??? 死,也是一種歸宿。所以,當我面對那隆起的大小不一的墳冢時,并不感到恐懼,如果死神就是門外過道里的一股風,如果死,就坐在幽暗處,一夜一夜地等待著世上活著的人,那誰又能逃得過呢?“輕輕地我走了,正如我輕輕地來”——徐志摩的這句詩,正好詮釋了生命的迅疾,我不止一次地想過,在死亡到來之前,我活著的過程應該是個什么模樣?活著比死要豐富,但也相當艱難。
??? 一個月以前,我和父親還能看到奶奶的容顏,一個月以后,在這隆起的墳冢中,我們就陰陽相隔了。上了歲數的人,都認為陽間通往陰間的道路,是用紙錢鋪就的。我們在她的墳前燒了大堆大堆的紙錢,大聲也不敢出,希望真找到這么一條道路,讓我們再看一看她的容顏,我們低頭的時候,確實想起了關于她的很多往事,但當我們抬頭的時候,在頭頂那流蕩的云曦中,我們同時又想到了生!
??? 生與死,所相對的意義,就在這里嗎?
??? 父親說,他雖然贍養奶奶,但并不理解她。而我呢,我遙遙地站在時光的另一個維度上,我更不理解了。青磚鋪成的石子甬道連接著四面的房屋,房屋里是父親和奶奶,高一聲低一聲地對答,一排綠油油的榆樹矮墻上一只花尾巴的喜鵲,正在預告春天的到來,棗樹枯黑的枝條嵌進藍天,使藍天真就那么眷戀地望了他們一眼!——這應該成為一種永恒!
??? 天上,或者云彩里,是有些聲音的,有些飄渺不知所在的聲音,是花影的悄然移動,還是那老人孩子細碎的腳步?淙淙然,轟轟然,鈴鈴然,清新,歡悅,悠揚而不緊不慢,仿佛是生命的召喚,也仿佛是生命的決然遠去,但就是執意讓你去找,去望,去投奔……
??? 真是神奇。
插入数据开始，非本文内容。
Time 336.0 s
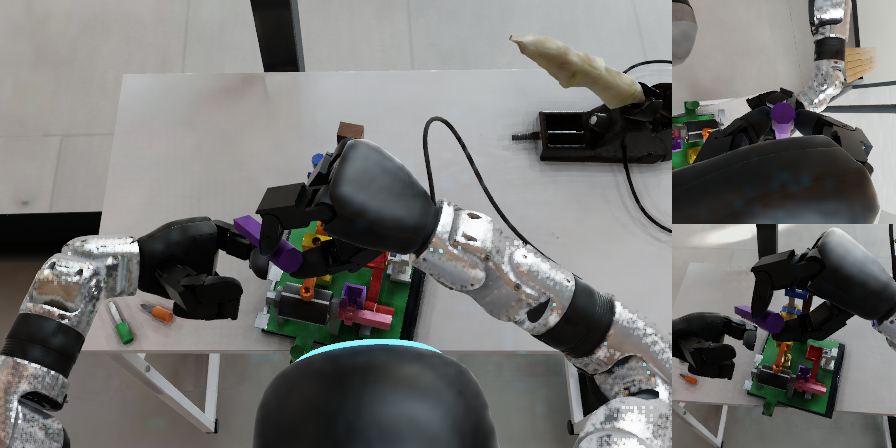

風,四處游走,串聯起白晝的消息,傍晚的黑鳥兒,徘徊在我的村口,它們的翅膀上閃動著絳紫色的光芒,比白晝更悠長的是黑夜,比黑夜更悠長的就是生死,我看見靈魂正離開我的軀體,從沉睡的窗口出發,前往另一個更加簡單純粹的世界,我想這就是我的聲音,不驚不懈,如風如流。